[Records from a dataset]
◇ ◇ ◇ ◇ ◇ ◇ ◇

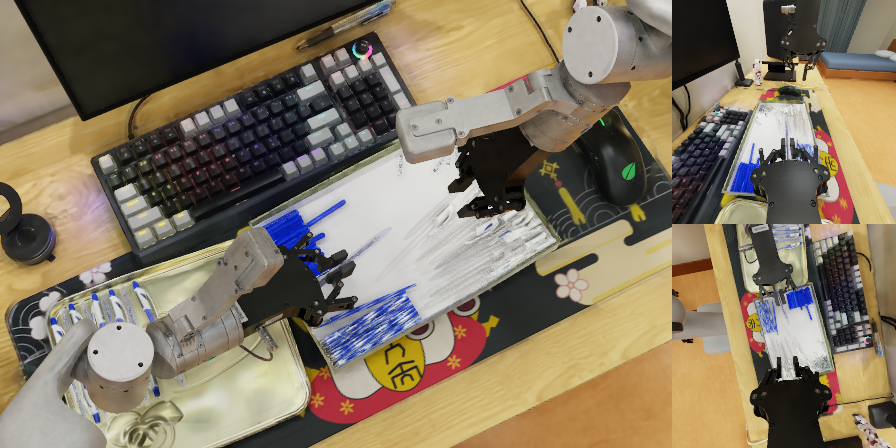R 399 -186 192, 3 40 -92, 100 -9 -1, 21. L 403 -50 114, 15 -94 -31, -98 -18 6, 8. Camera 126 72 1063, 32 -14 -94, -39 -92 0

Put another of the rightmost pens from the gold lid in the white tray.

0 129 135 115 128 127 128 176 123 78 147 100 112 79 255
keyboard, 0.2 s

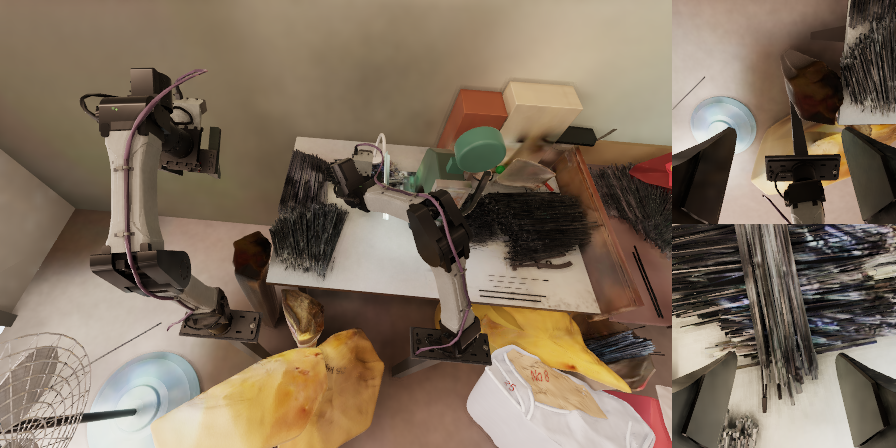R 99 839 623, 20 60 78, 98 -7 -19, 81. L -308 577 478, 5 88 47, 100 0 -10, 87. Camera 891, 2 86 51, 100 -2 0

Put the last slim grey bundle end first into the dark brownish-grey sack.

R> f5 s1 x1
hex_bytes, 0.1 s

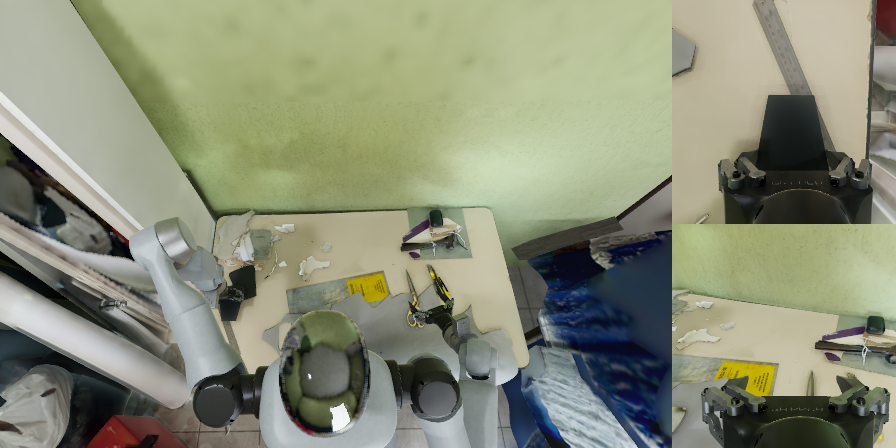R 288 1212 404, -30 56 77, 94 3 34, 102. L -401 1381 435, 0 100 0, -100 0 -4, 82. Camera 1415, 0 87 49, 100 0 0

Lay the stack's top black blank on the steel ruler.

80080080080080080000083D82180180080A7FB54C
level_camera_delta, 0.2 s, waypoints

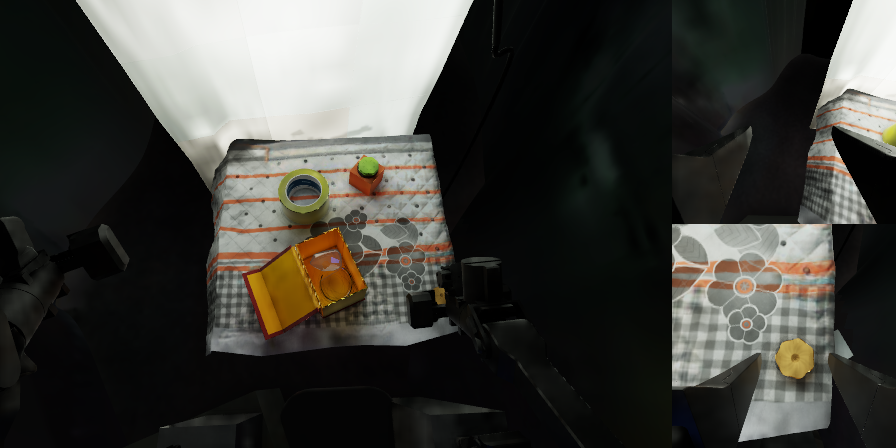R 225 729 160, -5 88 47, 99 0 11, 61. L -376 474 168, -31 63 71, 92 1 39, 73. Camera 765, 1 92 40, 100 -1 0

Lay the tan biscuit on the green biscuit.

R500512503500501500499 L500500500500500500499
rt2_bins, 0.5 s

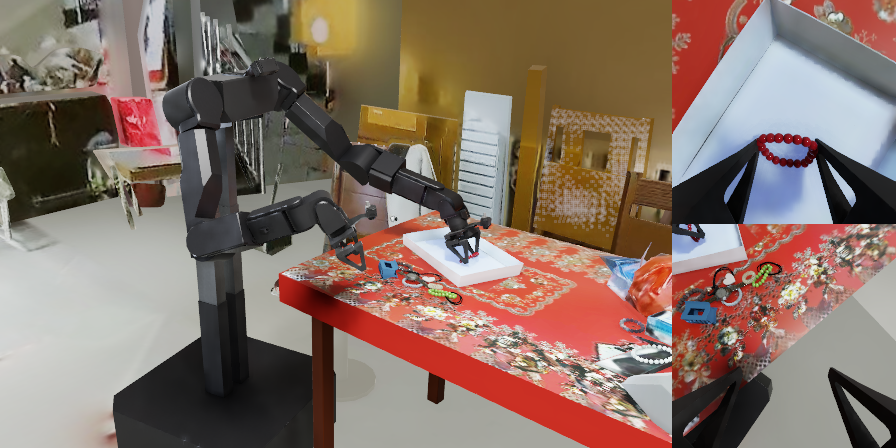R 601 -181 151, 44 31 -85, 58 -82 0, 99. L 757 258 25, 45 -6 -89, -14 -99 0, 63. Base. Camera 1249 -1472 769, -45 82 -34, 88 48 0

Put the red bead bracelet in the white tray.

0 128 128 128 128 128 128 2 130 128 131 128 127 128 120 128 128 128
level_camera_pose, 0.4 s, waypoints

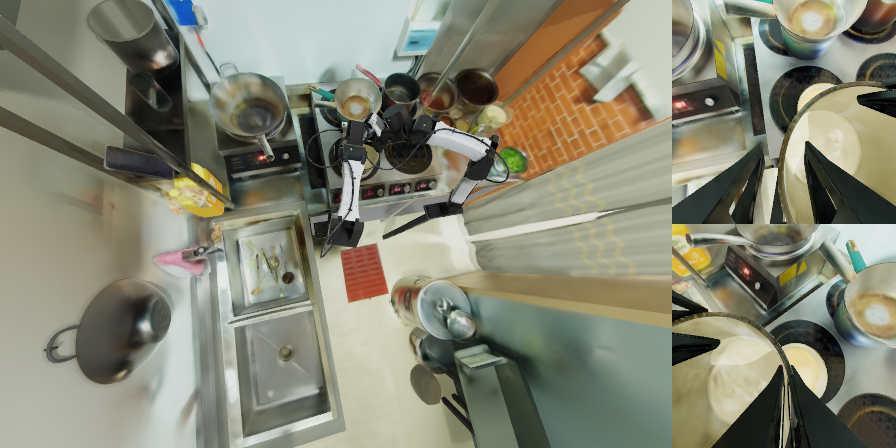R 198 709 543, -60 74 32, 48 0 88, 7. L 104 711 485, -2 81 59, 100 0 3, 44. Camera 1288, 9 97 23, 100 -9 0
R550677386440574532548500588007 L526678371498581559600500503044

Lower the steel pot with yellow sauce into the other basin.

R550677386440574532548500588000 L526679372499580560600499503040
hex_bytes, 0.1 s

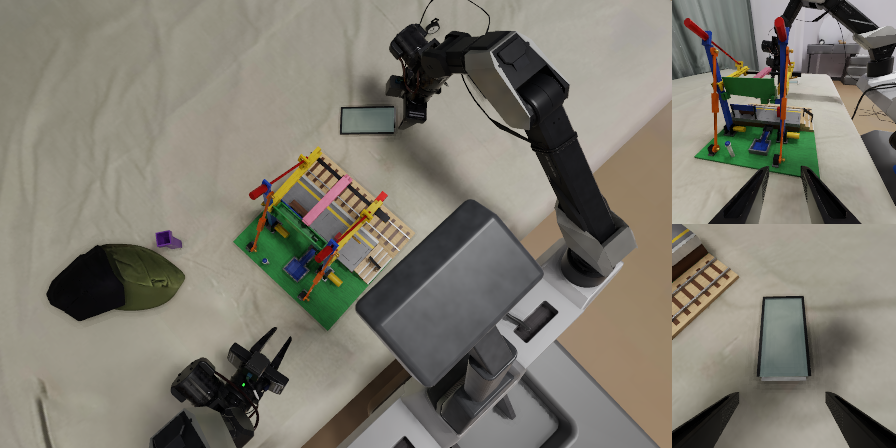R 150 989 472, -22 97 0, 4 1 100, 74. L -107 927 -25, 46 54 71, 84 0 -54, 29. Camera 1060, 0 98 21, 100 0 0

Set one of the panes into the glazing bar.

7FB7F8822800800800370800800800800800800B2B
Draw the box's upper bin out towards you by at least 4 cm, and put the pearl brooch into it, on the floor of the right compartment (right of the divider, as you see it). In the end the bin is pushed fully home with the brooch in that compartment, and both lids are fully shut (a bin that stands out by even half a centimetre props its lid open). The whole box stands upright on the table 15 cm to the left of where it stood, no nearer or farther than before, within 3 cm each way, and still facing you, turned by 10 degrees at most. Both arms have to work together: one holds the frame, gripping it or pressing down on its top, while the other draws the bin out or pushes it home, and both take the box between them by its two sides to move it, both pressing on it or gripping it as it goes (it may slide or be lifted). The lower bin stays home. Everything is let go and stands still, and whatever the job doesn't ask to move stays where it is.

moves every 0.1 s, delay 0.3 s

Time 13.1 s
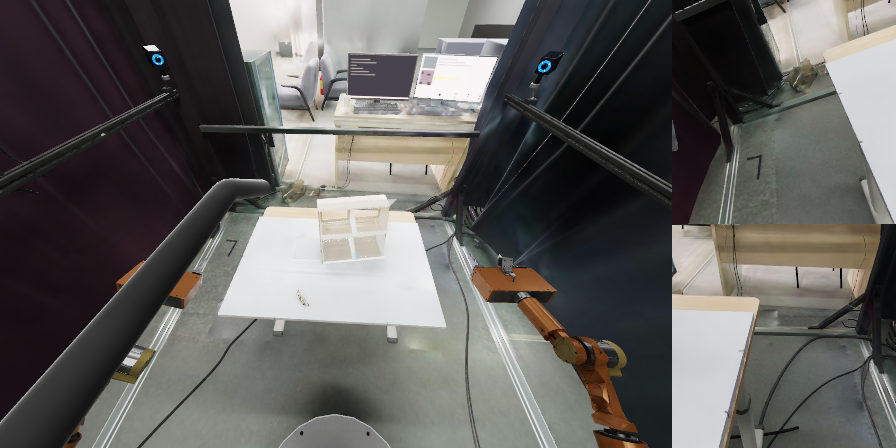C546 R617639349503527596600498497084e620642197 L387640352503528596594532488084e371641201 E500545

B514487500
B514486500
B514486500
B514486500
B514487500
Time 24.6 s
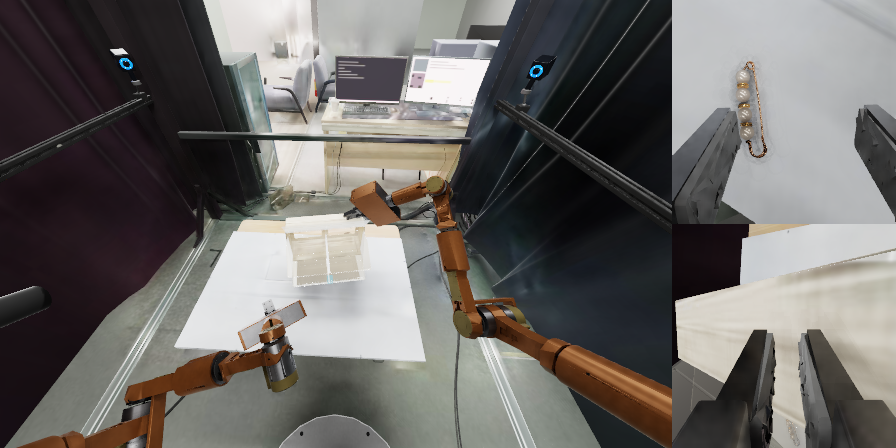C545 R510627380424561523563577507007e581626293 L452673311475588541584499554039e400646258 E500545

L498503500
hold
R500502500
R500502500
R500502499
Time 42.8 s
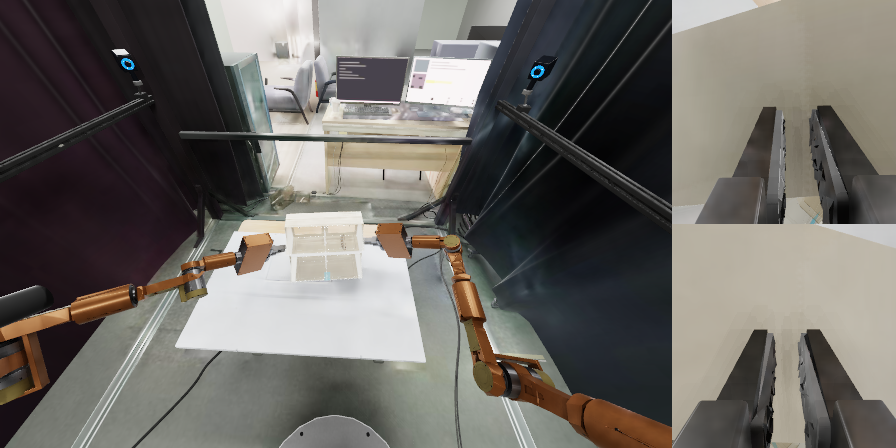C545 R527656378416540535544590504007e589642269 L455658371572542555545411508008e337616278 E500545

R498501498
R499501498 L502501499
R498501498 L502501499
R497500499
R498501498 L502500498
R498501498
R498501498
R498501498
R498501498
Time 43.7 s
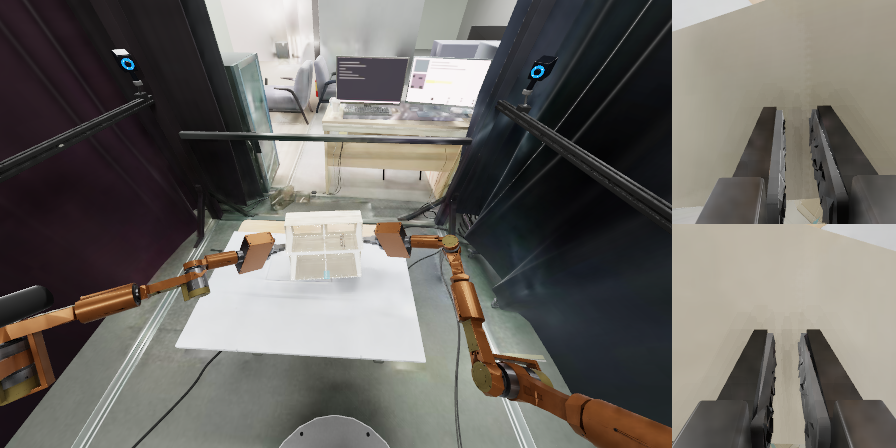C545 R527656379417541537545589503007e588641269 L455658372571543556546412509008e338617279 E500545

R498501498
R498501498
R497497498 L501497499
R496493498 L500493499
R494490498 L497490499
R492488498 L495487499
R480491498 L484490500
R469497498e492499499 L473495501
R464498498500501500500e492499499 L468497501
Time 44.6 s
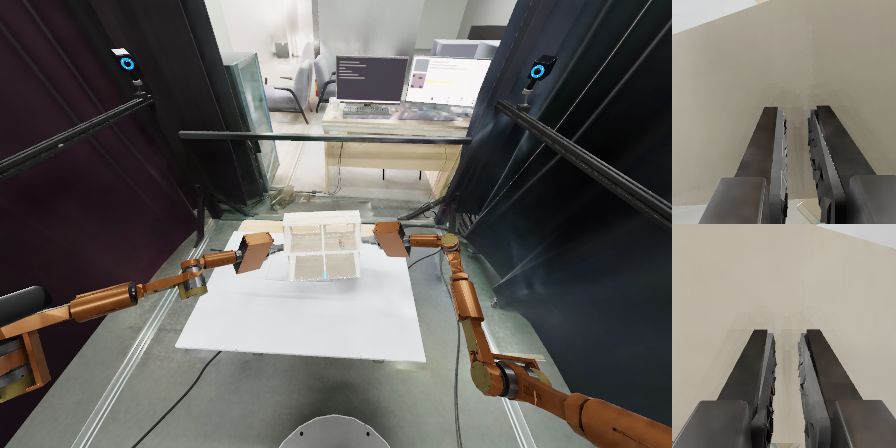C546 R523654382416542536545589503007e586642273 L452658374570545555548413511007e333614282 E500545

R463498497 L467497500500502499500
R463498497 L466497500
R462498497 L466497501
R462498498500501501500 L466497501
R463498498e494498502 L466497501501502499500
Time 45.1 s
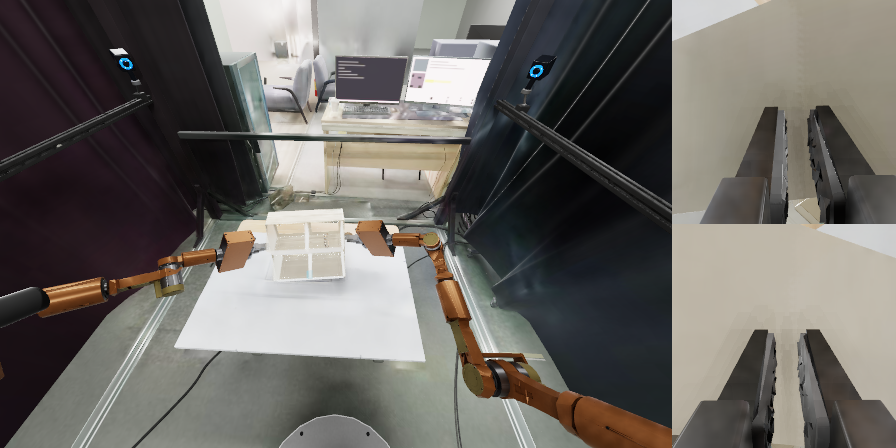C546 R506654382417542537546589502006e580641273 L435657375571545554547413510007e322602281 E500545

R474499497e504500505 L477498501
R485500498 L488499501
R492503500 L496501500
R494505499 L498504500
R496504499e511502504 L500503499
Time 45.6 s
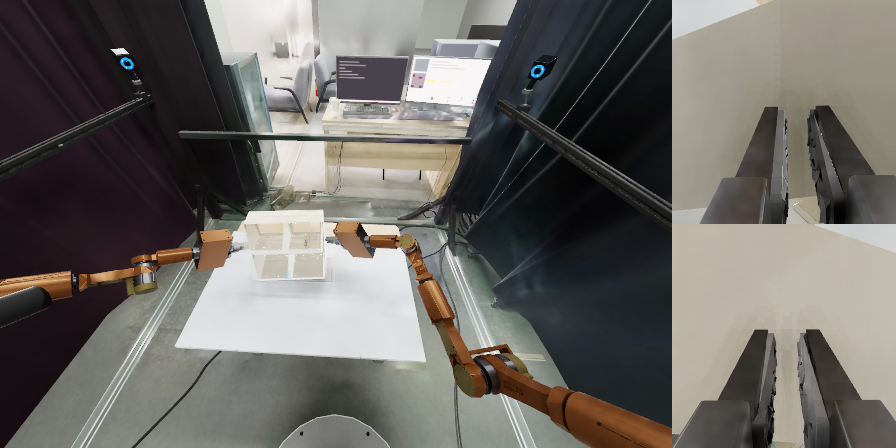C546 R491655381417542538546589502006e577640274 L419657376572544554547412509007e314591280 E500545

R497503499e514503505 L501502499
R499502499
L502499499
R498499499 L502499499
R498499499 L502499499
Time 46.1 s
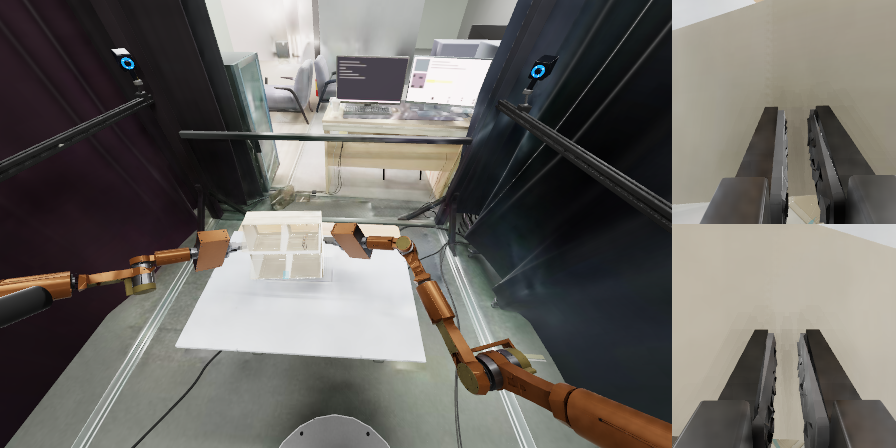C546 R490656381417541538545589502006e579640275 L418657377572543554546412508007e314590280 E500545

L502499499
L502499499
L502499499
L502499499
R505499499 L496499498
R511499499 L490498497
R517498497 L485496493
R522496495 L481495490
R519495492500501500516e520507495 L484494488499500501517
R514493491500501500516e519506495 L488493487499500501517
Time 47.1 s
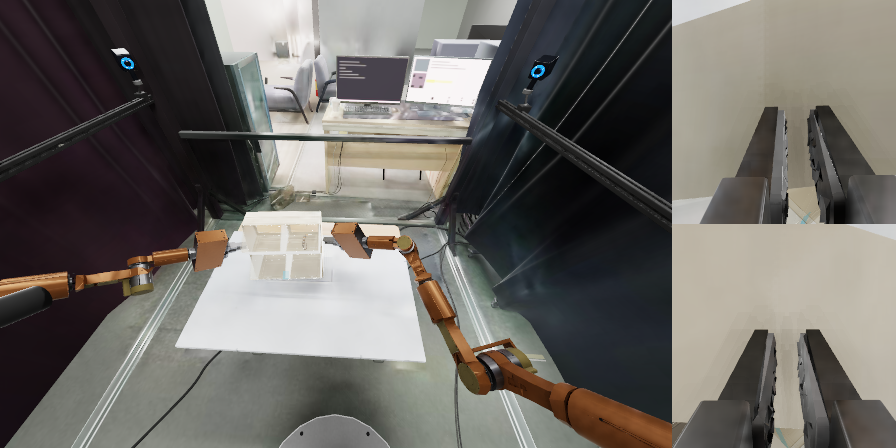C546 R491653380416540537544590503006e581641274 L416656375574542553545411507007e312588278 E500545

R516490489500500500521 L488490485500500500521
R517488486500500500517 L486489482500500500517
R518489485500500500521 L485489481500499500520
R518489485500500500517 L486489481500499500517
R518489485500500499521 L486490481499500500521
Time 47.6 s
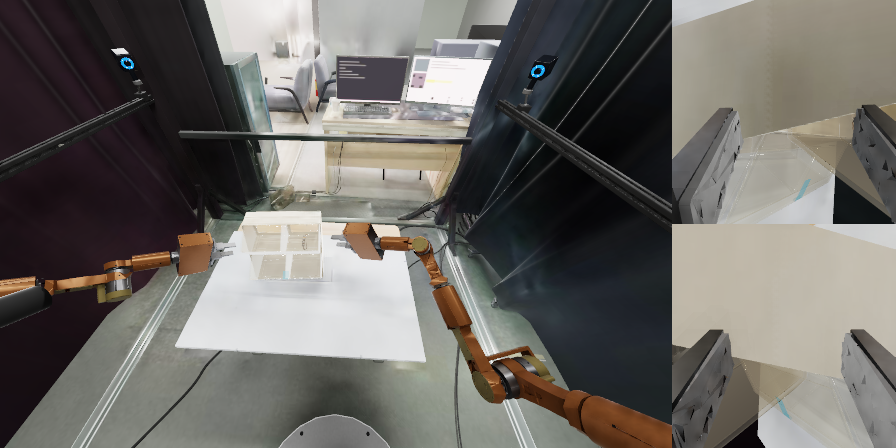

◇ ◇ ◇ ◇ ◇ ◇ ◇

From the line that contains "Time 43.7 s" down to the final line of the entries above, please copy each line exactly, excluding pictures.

Time 43.7 s
C545 R527656379417541537545589503007e588641269 L455658372571543556546412509008e338617279 E500545

R498501498
R498501498
R497497498 L501497499
R496493498 L500493499
R494490498 L497490499
R492488498 L495487499
R480491498 L484490500
R469497498e492499499 L473495501
R464498498500501500500e492499499 L468497501
Time 44.6 s
C546 R523654382416542536545589503007e586642273 L452658374570545555548413511007e333614282 E500545

R463498497 L467497500500502499500
R463498497 L466497500
R462498497 L466497501
R462498498500501501500 L466497501
R463498498e494498502 L466497501501502499500
Time 45.1 s
C546 R506654382417542537546589502006e580641273 L435657375571545554547413510007e322602281 E500545

R474499497e504500505 L477498501
R485500498 L488499501
R492503500 L496501500
R494505499 L498504500
R496504499e511502504 L500503499
Time 45.6 s
C546 R491655381417542538546589502006e577640274 L419657376572544554547412509007e314591280 E500545

R497503499e514503505 L501502499
R499502499
L502499499
R498499499 L502499499
R498499499 L502499499
Time 46.1 s
C546 R490656381417541538545589502006e579640275 L418657377572543554546412508007e314590280 E500545

L502499499
L502499499
L502499499
L502499499
R505499499 L496499498
R511499499 L490498497
R517498497 L485496493
R522496495 L481495490
R519495492500501500516e520507495 L484494488499500501517
R514493491500501500516e519506495 L488493487499500501517
Time 47.1 s
C546 R491653380416540537544590503006e581641274 L416656375574542553545411507007e312588278 E500545

R516490489500500500521 L488490485500500500521
R517488486500500500517 L486489482500500500517
R518489485500500500521 L485489481500499500520
R518489485500500500517 L486489481500499500517
R518489485500500499521 L486490481499500500521
Time 47.6 s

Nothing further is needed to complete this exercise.